I thought that OABI required structures as a whole to have alignment of 4, not individual members? Which obviously does affect small structures as members of other structures.
You are right, I clearly misunderstood that. Changed the paragraph now to
* On ARM OABI user space, structures are padded to multiples of 32-bit, making some structs incompatible with modern EABI kernels if they do not end on a 32-bit boundary.
* On the m68k architecture, struct members are not guaranteed to have an alignment greater than 16-bit, which is a problem when relying on implicit padding.
+Information leaks +=================
+Uninitialized data must not be copied back to user space, as this can +cause an information leak, which can be used to defeat kernel address +space layout randomization (KASLR), helping in an attack.
+As explained for the compat mode, it is best to not avoid any implicit
+padding in data structures, but if there is already padding in existing
+structures, the kernel driver must be careful to zero out the padding +using memset() or similar before copying it to user space.
This sentence is rather too long.
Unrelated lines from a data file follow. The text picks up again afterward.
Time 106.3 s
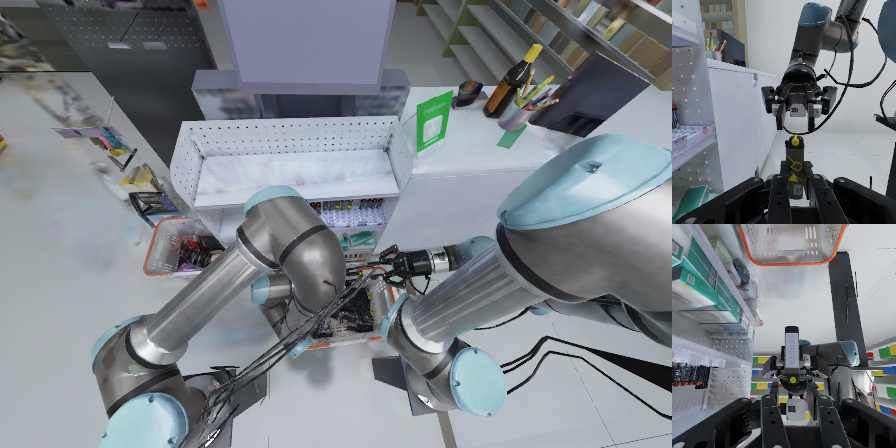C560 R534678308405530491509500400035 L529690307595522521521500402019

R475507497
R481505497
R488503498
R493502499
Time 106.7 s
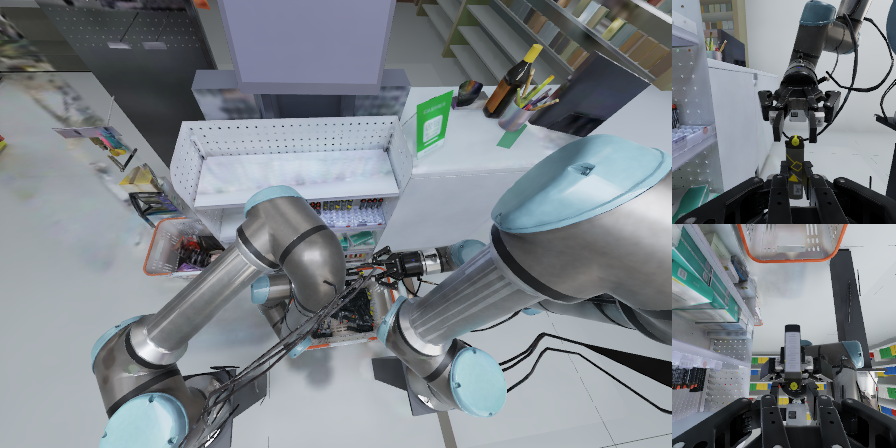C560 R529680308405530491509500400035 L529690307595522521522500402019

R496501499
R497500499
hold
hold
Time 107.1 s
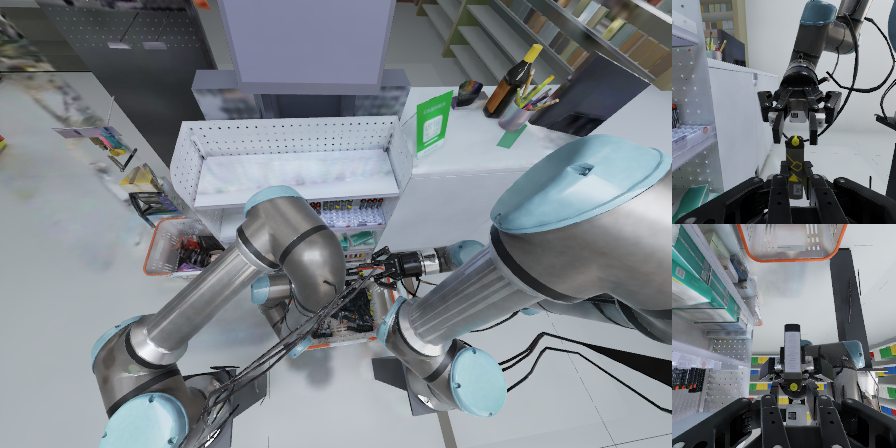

Also it can be read as suggesting that one should somehow identify and memset() the padding just before copying to user-space. I suggest an alternate wording:
For this reason (and for compat support) it is best to avoid any implicit padding in data structures. Where there is implicit padding in an existing structure, kernel drivers must be careful to fully initialize an instance of the structure before copying it to user space. This is usually done by calling memset() before assigning to individual members.
Sounds good, I've taken that paragraph now.
+Alternatives to ioctl +=====================
+* A custom file system can provide extra flexibility with a simple
- user interface but add a lot of complexity to the implementation.
Typo: "add" should be "adds".
Thanks for all the good suggestions!